Kedua hal ini membuat negara ikut-ikutan frustasi. Presiden Khatami akhirnya membuat sejumlah kebijakan yang pada akhirnya mengakomodir kepentingan rakyatnya. Terkhusus bagi kaum wanita, sebelum wafatnya, Imam Khomeini pun pada akhirnya memberi apresiasi terhadap gerakan kaum perempuan, bahwa biar bagaimanapun kaum ibu yang lebih banyak berperan dalam terwujudnya revolusi Islam ketimbang kaum lelaki.

Di Mesir, frustasi itu dalam bentuk masuknya pengaruh perkembangan teknologi dan globalisasi yang datangnya dari barat.
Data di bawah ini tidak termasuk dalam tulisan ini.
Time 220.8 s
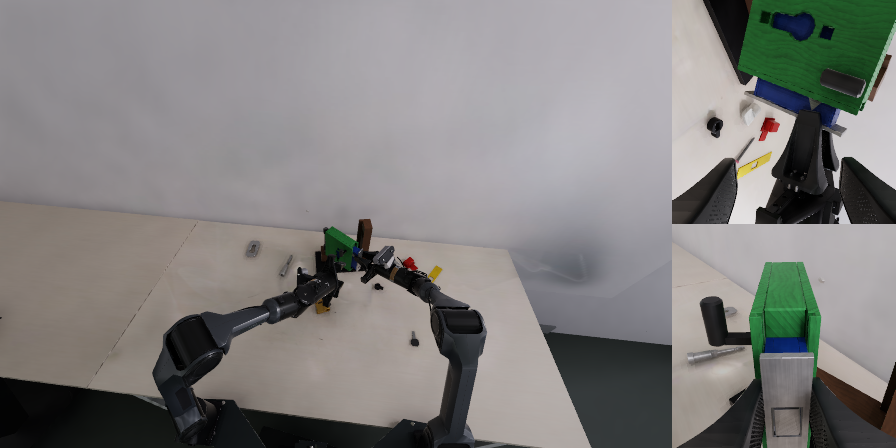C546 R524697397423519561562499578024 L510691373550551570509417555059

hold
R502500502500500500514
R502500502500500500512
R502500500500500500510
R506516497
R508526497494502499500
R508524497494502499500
Pemuda jatuh pada gemerlap dunia, pembentukan klub-klub kesenangan bagi menengah ke atas, seksualitas, obat-obatan, serta keikutsertaan pada paham-paham pagan (semisal masonik).

Arus kebudayaan tidak terbendung sehingga para elit baik negara maupun Ikhwanul Muslimin berpikir untuk mengakhiri keinginan menerapkan Islam dalam suatu sistem formal. Melainkan lebih kepada ajakan untuk meningkatkan kesalehan individual.
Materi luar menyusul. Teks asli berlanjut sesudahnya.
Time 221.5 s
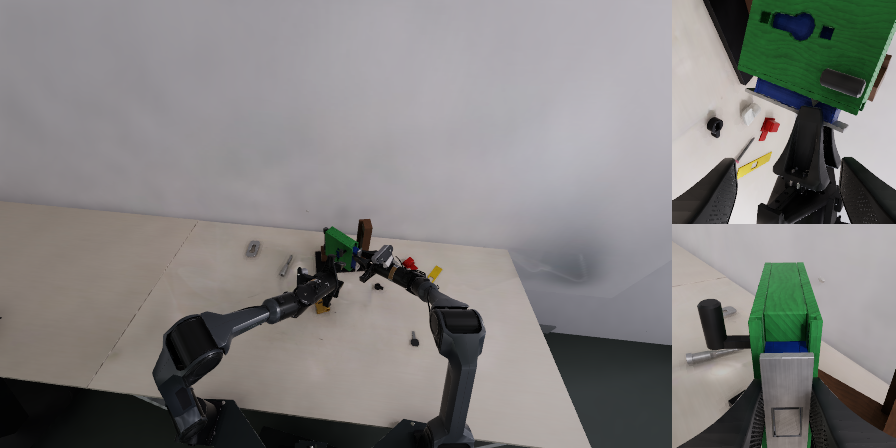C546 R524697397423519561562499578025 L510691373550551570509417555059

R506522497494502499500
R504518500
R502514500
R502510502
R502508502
Sikap pos-Islamisme dalam kasus mesir kita bisa lihat contohnya pada sikap Syaikh Muhammad Abduh, dan Muhammad Rasyid Ridha, yang mengambil semangat rasionalisme dari barat namun tetap menjadikan agama sebagai basis pemahaman yang utama. 

Juga Ikhwanul Muslimin mengubah definisi dirinya yang semula "partai Islam", menjadi "partai yang anggotanya adalah orang Islam". Yang pertama bermakna Islam menjadi tujuan perjuangan politik, yang kedua lebih bermakna Islam menjadi sarana perjuangan politik.

Ikhwanul Muslimin diakui menjadi inspirasi--kalau bukan adopsi gerakan politik--PKS. Karena mereka merupakan partai Islam yang berjuang melalui sistem formal negara demokrasi. Oleh sebagian orang, PKS dicurigai akan meneruskan niat pendirian negara Islam jika mereka sudah kuat. 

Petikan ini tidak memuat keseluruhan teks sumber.